There are exemptions, obviously. One of them being “It,” the motion picture shot in 2017 after Stephen King’s tale of a similar name. As much as I detested the screen rendition of 1990, I delighted in the change—to the degree that I watched it multiple times. “It” is as yet an exemplary American thriller, yet it has such a large number of astounding subtleties and differentiations that the film has, as I would see, everything opportunities to turn into the new great of American repulsiveness cinematography. The smart misuse of puerile feelings of trepidation, stunning scenes, and a wonderful and fairly disastrous environment of youth dying, make “It” hang out in the column of unremarkable popcorn abhorrences of late years. With respect to my taste, there are a piece too many bounce alarms, however generally speaking, the motion picture is certainly another page for American repulsions.

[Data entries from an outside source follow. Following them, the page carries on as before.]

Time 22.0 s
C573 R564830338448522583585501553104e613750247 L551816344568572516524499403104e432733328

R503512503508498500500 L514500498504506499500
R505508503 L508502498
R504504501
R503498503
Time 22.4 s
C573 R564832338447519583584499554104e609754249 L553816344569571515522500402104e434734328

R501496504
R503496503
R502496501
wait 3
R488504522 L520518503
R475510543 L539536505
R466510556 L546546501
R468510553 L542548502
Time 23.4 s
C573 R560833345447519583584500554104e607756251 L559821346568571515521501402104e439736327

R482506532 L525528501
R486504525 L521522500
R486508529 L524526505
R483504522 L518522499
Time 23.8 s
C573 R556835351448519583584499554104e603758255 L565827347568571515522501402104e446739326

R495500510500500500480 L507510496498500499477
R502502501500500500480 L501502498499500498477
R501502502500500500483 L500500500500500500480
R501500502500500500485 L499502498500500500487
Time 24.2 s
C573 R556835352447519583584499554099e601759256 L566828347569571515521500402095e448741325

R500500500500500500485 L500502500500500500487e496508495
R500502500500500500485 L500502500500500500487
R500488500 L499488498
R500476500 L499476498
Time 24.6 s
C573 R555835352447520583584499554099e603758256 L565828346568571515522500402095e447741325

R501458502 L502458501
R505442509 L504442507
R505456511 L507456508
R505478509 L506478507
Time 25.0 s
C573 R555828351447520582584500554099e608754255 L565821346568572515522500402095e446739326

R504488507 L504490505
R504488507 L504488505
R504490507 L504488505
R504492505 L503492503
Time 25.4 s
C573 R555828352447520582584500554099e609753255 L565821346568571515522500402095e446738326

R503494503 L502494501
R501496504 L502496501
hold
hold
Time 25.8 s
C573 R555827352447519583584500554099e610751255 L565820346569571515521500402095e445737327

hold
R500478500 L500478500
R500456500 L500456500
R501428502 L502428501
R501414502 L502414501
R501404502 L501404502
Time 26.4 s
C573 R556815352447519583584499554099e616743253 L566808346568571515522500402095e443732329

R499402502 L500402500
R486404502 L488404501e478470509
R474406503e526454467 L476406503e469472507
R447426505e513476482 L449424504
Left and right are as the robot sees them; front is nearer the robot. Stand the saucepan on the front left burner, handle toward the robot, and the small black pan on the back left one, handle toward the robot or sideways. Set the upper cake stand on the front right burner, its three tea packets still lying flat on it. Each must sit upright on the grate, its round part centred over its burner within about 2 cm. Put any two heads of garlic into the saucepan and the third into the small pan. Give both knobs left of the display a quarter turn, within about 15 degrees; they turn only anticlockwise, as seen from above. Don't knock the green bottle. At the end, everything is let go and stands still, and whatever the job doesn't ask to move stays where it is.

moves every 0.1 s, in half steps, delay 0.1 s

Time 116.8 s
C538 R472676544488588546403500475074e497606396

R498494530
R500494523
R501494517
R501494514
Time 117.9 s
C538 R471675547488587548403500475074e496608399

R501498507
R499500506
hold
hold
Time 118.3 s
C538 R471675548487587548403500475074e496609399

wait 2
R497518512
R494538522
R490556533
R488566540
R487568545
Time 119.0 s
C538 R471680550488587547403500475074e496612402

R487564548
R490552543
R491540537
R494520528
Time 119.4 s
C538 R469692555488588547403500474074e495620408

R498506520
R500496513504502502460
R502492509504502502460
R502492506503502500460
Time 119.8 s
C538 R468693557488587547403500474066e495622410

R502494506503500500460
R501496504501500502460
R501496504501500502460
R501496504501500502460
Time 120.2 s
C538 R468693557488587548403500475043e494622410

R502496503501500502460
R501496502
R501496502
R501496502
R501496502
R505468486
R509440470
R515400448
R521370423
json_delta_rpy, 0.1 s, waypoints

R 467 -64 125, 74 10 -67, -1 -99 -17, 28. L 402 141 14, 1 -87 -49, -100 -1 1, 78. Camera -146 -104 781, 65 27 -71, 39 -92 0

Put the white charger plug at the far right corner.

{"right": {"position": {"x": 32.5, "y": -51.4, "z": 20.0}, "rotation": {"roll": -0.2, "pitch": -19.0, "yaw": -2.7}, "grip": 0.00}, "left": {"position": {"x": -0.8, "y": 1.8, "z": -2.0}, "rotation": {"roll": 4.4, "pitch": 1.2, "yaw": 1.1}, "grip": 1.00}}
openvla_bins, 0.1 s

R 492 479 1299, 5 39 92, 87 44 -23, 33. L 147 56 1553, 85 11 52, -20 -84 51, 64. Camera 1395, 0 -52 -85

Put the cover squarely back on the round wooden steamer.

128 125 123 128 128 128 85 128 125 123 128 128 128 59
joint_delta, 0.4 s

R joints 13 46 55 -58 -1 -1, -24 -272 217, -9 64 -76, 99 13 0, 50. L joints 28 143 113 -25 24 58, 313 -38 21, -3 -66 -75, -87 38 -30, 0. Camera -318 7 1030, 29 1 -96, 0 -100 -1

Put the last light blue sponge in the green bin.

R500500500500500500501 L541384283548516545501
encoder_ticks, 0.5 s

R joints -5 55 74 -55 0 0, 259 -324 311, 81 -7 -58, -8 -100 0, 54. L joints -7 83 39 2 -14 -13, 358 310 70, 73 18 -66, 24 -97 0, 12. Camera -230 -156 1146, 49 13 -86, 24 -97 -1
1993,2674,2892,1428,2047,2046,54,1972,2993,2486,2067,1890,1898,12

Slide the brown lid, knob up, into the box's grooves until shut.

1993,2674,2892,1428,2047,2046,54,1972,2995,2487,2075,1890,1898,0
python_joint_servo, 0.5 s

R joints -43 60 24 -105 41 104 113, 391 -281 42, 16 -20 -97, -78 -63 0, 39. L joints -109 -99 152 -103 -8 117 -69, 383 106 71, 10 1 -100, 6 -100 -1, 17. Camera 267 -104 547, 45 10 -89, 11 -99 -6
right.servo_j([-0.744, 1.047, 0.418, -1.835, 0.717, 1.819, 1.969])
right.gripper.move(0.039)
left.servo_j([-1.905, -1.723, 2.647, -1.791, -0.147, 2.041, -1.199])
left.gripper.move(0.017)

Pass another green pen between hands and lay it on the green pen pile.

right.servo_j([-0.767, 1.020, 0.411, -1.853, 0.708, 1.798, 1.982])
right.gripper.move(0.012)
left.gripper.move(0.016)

I accept there is an interest for awfulness stories in present day society—this case can be demonstrated by a huge measure of pretty much alarming motion pictures discharged on screens all through the ongoing decade. The issue is that frightfulness stories these days “talk” to the crowd excessively—they clarify everything, they leave a bad situation for secret and surrealism. A well-created repulsiveness story alarms with under-representations and craziness, and this is actually what present day awfulness cinematography is missing, as I would see it.